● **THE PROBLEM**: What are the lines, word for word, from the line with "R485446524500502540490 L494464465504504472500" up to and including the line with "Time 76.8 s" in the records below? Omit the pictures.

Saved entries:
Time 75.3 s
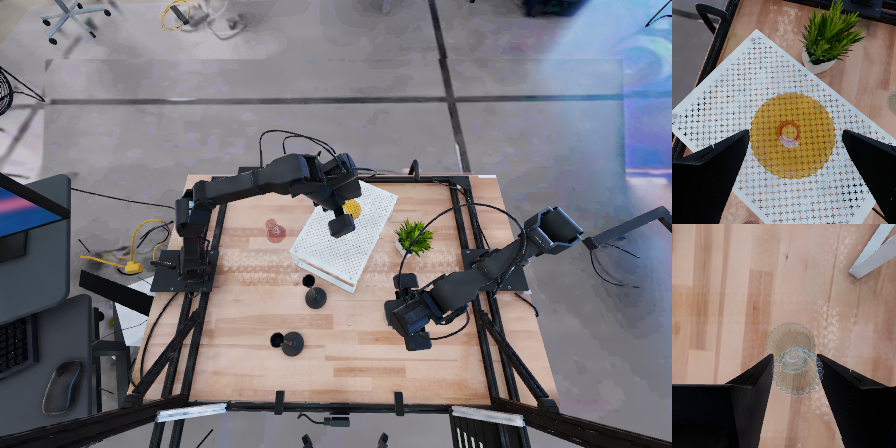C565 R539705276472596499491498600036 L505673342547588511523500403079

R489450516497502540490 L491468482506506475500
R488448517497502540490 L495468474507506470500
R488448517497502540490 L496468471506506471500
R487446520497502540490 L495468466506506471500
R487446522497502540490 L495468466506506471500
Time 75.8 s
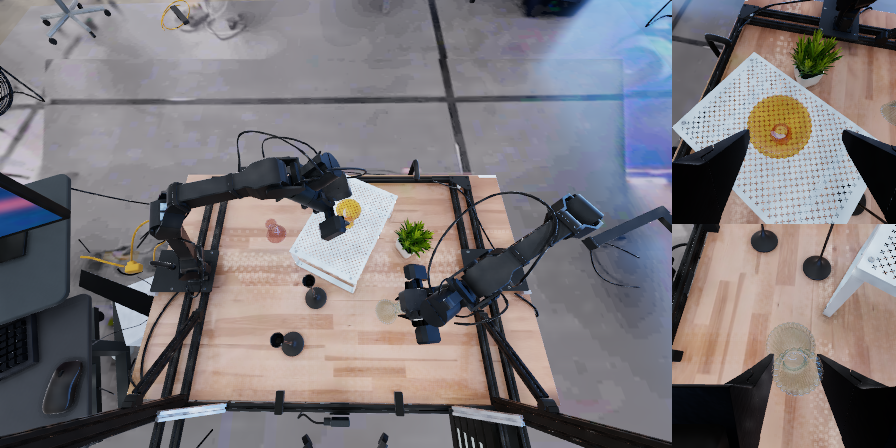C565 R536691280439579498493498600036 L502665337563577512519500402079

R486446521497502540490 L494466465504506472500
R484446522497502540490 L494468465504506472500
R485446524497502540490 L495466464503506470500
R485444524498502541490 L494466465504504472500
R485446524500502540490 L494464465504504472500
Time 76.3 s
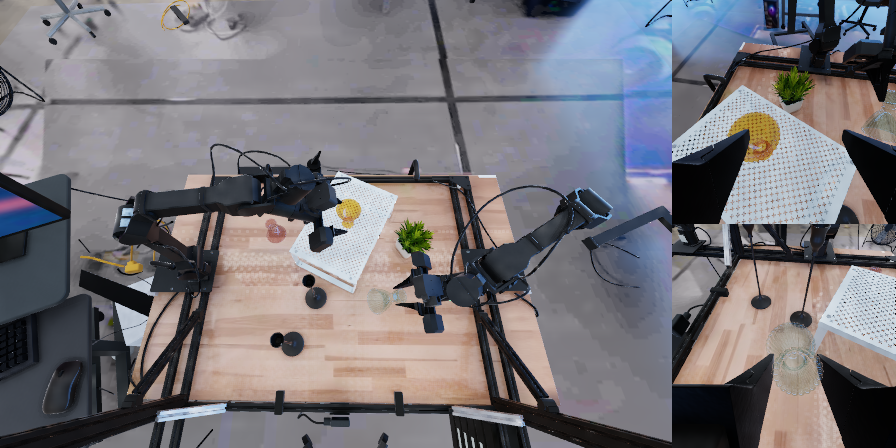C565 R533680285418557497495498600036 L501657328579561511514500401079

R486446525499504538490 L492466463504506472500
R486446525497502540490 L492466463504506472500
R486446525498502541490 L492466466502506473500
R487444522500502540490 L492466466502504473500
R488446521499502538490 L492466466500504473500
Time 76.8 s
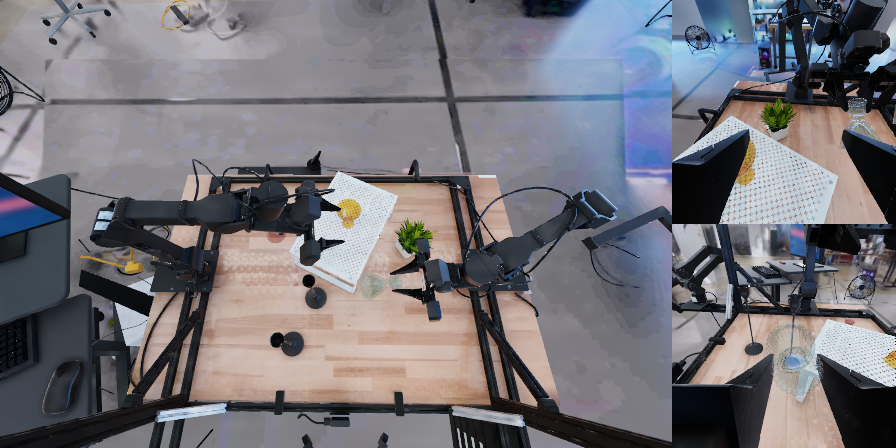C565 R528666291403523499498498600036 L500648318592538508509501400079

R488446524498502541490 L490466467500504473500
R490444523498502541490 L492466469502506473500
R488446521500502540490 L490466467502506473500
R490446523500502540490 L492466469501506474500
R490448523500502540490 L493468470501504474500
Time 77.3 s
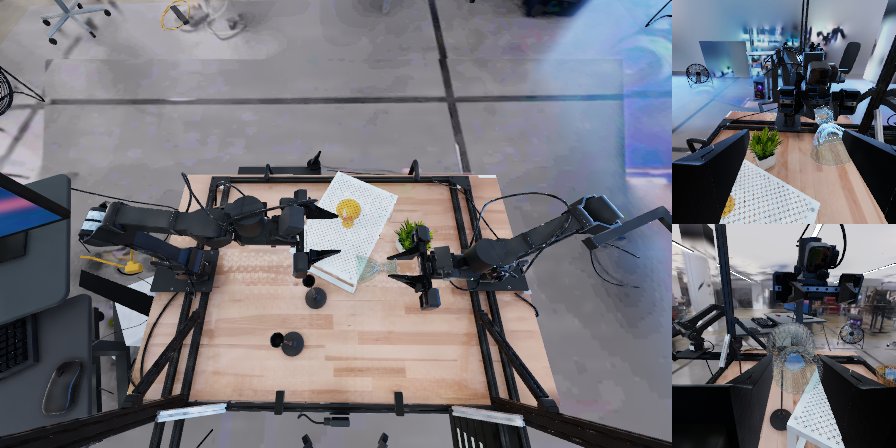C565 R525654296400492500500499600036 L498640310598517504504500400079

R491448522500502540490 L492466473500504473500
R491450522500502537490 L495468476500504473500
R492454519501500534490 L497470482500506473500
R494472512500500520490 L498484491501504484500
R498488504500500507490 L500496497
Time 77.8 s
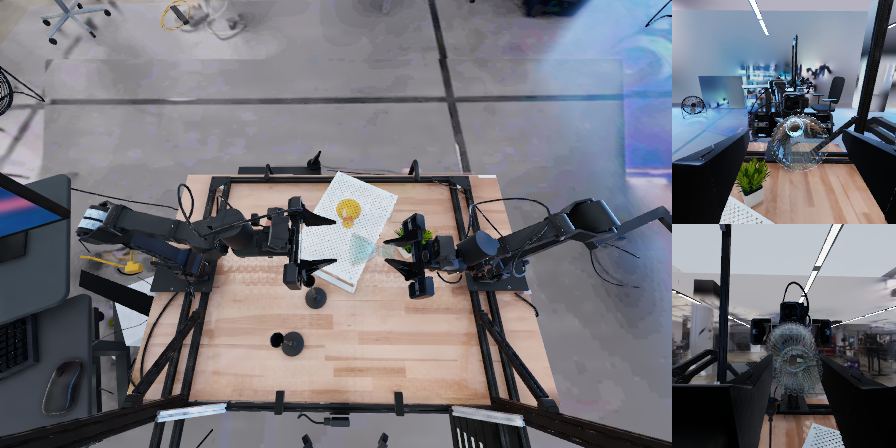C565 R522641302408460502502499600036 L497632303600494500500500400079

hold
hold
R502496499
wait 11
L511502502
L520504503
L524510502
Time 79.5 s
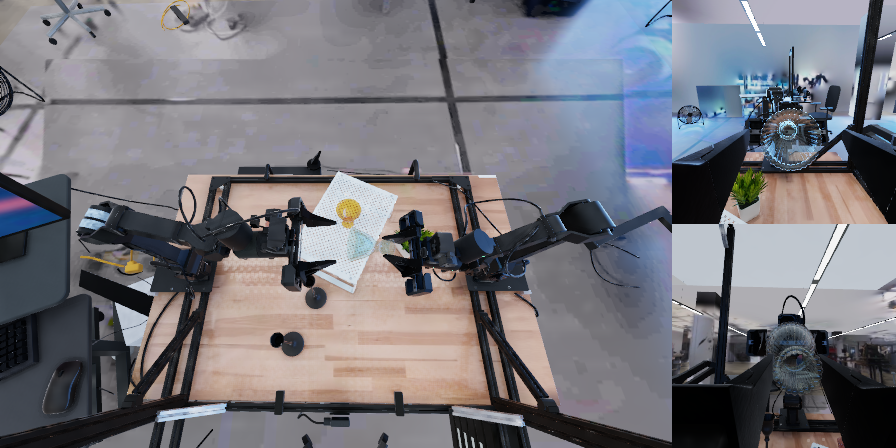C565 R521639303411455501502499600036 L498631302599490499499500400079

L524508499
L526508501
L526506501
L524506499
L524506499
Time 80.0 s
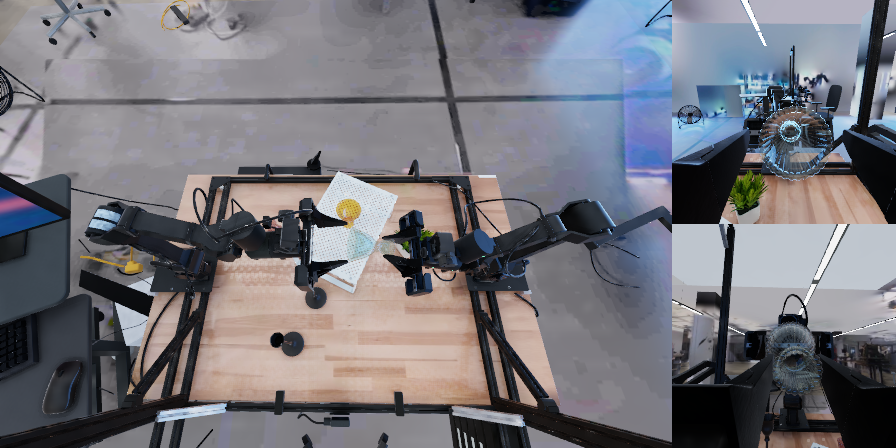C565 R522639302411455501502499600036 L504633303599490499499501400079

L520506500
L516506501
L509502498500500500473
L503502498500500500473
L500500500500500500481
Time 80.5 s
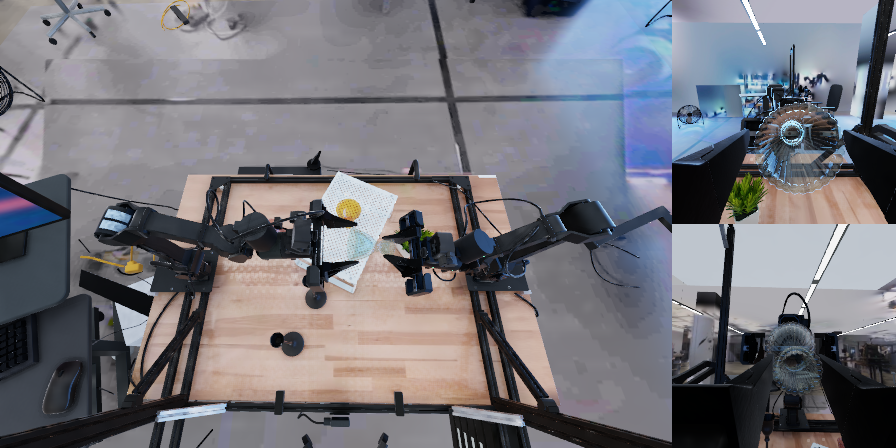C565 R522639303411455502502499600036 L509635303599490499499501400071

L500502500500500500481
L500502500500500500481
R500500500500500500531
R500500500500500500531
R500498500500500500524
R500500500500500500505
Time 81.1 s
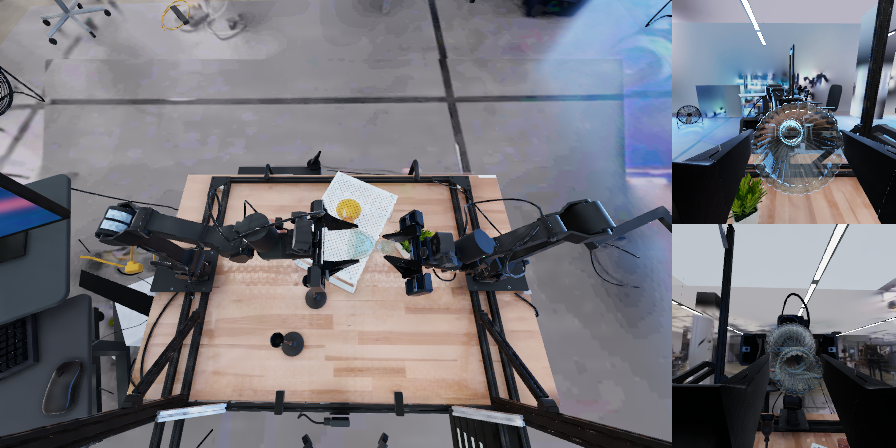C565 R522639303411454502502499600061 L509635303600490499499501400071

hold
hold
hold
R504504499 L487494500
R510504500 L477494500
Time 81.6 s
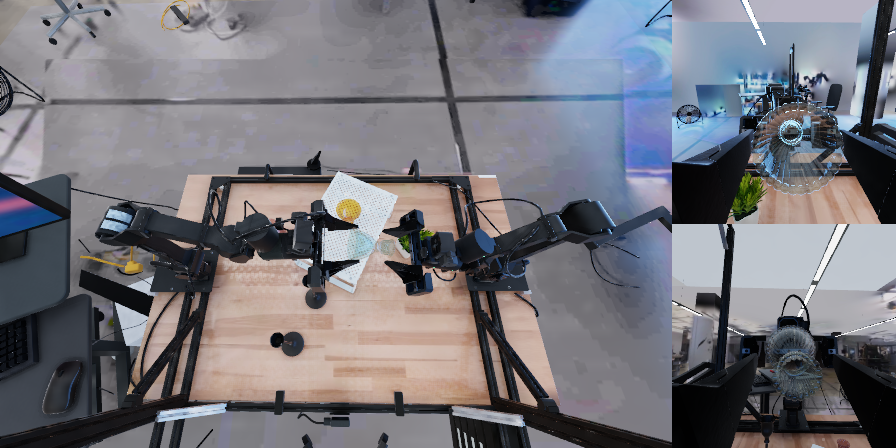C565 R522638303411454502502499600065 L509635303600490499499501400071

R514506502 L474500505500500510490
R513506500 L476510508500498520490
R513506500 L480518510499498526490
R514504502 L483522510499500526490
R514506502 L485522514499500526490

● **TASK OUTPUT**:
R485446524500502540490 L494464465504504472500
Time 76.3 s
C565 R533680285418557497495498600036 L501657328579561511514500401079

R486446525499504538490 L492466463504506472500
R486446525497502540490 L492466463504506472500
R486446525498502541490 L492466466502506473500
R487444522500502540490 L492466466502504473500
R488446521499502538490 L492466466500504473500
Time 76.8 s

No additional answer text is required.